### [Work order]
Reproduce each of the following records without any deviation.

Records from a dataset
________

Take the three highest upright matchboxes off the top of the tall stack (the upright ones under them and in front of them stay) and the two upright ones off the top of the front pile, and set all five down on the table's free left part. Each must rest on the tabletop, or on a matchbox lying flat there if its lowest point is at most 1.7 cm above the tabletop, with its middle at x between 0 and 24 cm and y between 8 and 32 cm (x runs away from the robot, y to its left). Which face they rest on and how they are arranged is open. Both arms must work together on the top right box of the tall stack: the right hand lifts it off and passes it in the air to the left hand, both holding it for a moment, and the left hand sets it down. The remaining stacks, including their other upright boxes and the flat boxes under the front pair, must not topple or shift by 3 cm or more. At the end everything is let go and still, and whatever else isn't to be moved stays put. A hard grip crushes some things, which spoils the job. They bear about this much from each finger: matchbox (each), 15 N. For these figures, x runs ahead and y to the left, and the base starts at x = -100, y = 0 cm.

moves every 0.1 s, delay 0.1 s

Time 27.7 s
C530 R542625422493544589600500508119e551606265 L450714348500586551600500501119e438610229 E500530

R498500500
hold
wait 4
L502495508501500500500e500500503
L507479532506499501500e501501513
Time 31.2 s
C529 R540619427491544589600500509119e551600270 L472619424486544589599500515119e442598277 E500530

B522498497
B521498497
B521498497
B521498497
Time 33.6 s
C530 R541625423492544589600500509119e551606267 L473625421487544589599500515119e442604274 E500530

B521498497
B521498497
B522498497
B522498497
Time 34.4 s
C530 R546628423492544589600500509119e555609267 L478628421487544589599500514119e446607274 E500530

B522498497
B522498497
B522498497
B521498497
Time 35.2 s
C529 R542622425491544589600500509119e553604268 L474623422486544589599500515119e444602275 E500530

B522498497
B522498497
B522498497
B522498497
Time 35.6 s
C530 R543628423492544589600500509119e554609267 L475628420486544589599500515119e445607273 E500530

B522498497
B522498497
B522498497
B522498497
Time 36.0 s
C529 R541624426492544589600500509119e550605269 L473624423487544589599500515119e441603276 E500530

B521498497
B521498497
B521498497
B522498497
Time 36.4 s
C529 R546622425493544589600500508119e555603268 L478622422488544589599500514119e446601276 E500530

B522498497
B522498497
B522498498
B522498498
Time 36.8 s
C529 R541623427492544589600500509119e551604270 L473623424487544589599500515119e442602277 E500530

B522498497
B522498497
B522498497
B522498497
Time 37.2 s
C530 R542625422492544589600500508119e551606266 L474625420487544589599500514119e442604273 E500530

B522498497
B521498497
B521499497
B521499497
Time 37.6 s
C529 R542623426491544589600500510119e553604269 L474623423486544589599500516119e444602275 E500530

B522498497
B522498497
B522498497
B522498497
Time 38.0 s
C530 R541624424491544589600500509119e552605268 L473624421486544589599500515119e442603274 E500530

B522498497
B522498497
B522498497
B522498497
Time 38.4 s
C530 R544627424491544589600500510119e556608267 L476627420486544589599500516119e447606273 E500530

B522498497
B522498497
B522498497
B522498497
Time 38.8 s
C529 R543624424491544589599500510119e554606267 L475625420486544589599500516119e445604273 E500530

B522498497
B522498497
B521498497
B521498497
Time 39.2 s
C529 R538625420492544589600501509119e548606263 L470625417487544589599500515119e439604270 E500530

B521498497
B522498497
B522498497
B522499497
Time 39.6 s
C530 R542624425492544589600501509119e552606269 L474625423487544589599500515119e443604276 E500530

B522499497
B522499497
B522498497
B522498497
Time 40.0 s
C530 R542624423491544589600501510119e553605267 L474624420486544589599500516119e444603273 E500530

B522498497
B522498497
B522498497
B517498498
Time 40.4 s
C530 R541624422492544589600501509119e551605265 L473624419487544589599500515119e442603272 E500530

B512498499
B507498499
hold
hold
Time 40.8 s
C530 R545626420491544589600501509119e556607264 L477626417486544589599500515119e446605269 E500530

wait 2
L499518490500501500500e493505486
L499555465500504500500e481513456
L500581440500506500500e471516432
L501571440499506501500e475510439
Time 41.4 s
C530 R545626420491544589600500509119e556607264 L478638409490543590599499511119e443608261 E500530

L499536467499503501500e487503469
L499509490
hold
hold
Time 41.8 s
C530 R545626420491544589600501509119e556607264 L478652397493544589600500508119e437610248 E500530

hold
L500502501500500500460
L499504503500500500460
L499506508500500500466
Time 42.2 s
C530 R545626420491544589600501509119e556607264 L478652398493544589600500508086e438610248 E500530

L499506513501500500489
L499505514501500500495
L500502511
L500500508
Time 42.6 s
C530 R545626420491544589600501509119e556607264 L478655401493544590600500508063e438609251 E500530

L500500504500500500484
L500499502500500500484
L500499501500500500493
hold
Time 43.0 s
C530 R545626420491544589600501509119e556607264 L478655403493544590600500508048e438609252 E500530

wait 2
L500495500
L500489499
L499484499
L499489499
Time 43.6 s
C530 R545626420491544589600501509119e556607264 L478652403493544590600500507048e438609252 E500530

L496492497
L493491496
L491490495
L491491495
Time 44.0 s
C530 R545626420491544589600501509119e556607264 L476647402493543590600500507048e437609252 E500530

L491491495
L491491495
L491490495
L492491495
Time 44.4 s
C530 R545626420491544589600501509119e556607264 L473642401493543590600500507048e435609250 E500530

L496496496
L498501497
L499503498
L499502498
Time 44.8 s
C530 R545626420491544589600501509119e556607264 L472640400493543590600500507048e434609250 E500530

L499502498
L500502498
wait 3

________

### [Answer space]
Take the three highest upright matchboxes off the top of the tall stack (the upright ones under them and in front of them stay) and the two upright ones off the top of the front pile, and set all five down on the table's free left part. Each must rest on the tabletop, or on a matchbox lying flat there if its lowest point is at most 1.7 cm above the tabletop, with its middle at x between 0 and 24 cm and y between 8 and 32 cm (x runs away from the robot, y to its left). Which face they rest on and how they are arranged is open. Both arms must work together on the top right box of the tall stack: the right hand lifts it off and passes it in the air to the left hand, both holding it for a moment, and the left hand sets it down. The remaining stacks, including their other upright boxes and the flat boxes under the front pair, must not topple or shift by 3 cm or more. At the end everything is let go and still, and whatever else isn't to be moved stays put. A hard grip crushes some things, which spoils the job. They bear about this much from each finger: matchbox (each), 15 N. For these figures, x runs ahead and y to the left, and the base starts at x = -100, y = 0 cm.

moves every 0.1 s, delay 0.1 s

Time 27.7 s
C530 R542625422493544589600500508119e551606265 L450714348500586551600500501119e438610229 E500530

R498500500
hold
wait 4
L502495508501500500500e500500503
L507479532506499501500e501501513
Time 31.2 s
C529 R540619427491544589600500509119e551600270 L472619424486544589599500515119e442598277 E500530

B522498497
B521498497
B521498497
B521498497
Time 33.6 s
C530 R541625423492544589600500509119e551606267 L473625421487544589599500515119e442604274 E500530

B521498497
B521498497
B522498497
B522498497
Time 34.4 s
C530 R546628423492544589600500509119e555609267 L478628421487544589599500514119e446607274 E500530

B522498497
B522498497
B522498497
B521498497
Time 35.2 s
C529 R542622425491544589600500509119e553604268 L474623422486544589599500515119e444602275 E500530

B522498497
B522498497
B522498497
B522498497
Time 35.6 s
C530 R543628423492544589600500509119e554609267 L475628420486544589599500515119e445607273 E500530

B522498497
B522498497
B522498497
B522498497
Time 36.0 s
C529 R541624426492544589600500509119e550605269 L473624423487544589599500515119e441603276 E500530

B521498497
B521498497
B521498497
B522498497
Time 36.4 s
C529 R546622425493544589600500508119e555603268 L478622422488544589599500514119e446601276 E500530

B522498497
B522498497
B522498498
B522498498
Time 36.8 s
C529 R541623427492544589600500509119e551604270 L473623424487544589599500515119e442602277 E500530

B522498497
B522498497
B522498497
B522498497
Time 37.2 s
C530 R542625422492544589600500508119e551606266 L474625420487544589599500514119e442604273 E500530

B522498497
B521498497
B521499497
B521499497
Time 37.6 s
C529 R542623426491544589600500510119e553604269 L474623423486544589599500516119e444602275 E500530

B522498497
B522498497
B522498497
B522498497
Time 38.0 s
C530 R541624424491544589600500509119e552605268 L473624421486544589599500515119e442603274 E500530

B522498497
B522498497
B522498497
B522498497
Time 38.4 s
C530 R544627424491544589600500510119e556608267 L476627420486544589599500516119e447606273 E500530

B522498497
B522498497
B522498497
B522498497
Time 38.8 s
C529 R543624424491544589599500510119e554606267 L475625420486544589599500516119e445604273 E500530

B522498497
B522498497
B521498497
B521498497
Time 39.2 s
C529 R538625420492544589600501509119e548606263 L470625417487544589599500515119e439604270 E500530

B521498497
B522498497
B522498497
B522499497
Time 39.6 s
C530 R542624425492544589600501509119e552606269 L474625423487544589599500515119e443604276 E500530

B522499497
B522499497
B522498497
B522498497
Time 40.0 s
C530 R542624423491544589600501510119e553605267 L474624420486544589599500516119e444603273 E500530

B522498497
B522498497
B522498497
B517498498
Time 40.4 s
C530 R541624422492544589600501509119e551605265 L473624419487544589599500515119e442603272 E500530

B512498499
B507498499
hold
hold
Time 40.8 s
C530 R545626420491544589600501509119e556607264 L477626417486544589599500515119e446605269 E500530

wait 2
L499518490500501500500e493505486
L499555465500504500500e481513456
L500581440500506500500e471516432
L501571440499506501500e475510439
Time 41.4 s
C530 R545626420491544589600500509119e556607264 L478638409490543590599499511119e443608261 E500530

L499536467499503501500e487503469
L499509490
hold
hold
Time 41.8 s
C530 R545626420491544589600501509119e556607264 L478652397493544589600500508119e437610248 E500530

hold
L500502501500500500460
L499504503500500500460
L499506508500500500466
Time 42.2 s
C530 R545626420491544589600501509119e556607264 L478652398493544589600500508086e438610248 E500530

L499506513501500500489
L499505514501500500495
L500502511
L500500508
Time 42.6 s
C530 R545626420491544589600501509119e556607264 L478655401493544590600500508063e438609251 E500530

L500500504500500500484
L500499502500500500484
L500499501500500500493
hold
Time 43.0 s
C530 R545626420491544589600501509119e556607264 L478655403493544590600500508048e438609252 E500530

wait 2
L500495500
L500489499
L499484499
L499489499
Time 43.6 s
C530 R545626420491544589600501509119e556607264 L478652403493544590600500507048e438609252 E500530

L496492497
L493491496
L491490495
L491491495
Time 44.0 s
C530 R545626420491544589600501509119e556607264 L476647402493543590600500507048e437609252 E500530

L491491495
L491491495
L491490495
L492491495
Time 44.4 s
C530 R545626420491544589600501509119e556607264 L473642401493543590600500507048e435609250 E500530

L496496496
L498501497
L499503498
L499502498
Time 44.8 s
C530 R545626420491544589600501509119e556607264 L472640400493543590600500507048e434609250 E500530

L499502498
L500502498
wait 3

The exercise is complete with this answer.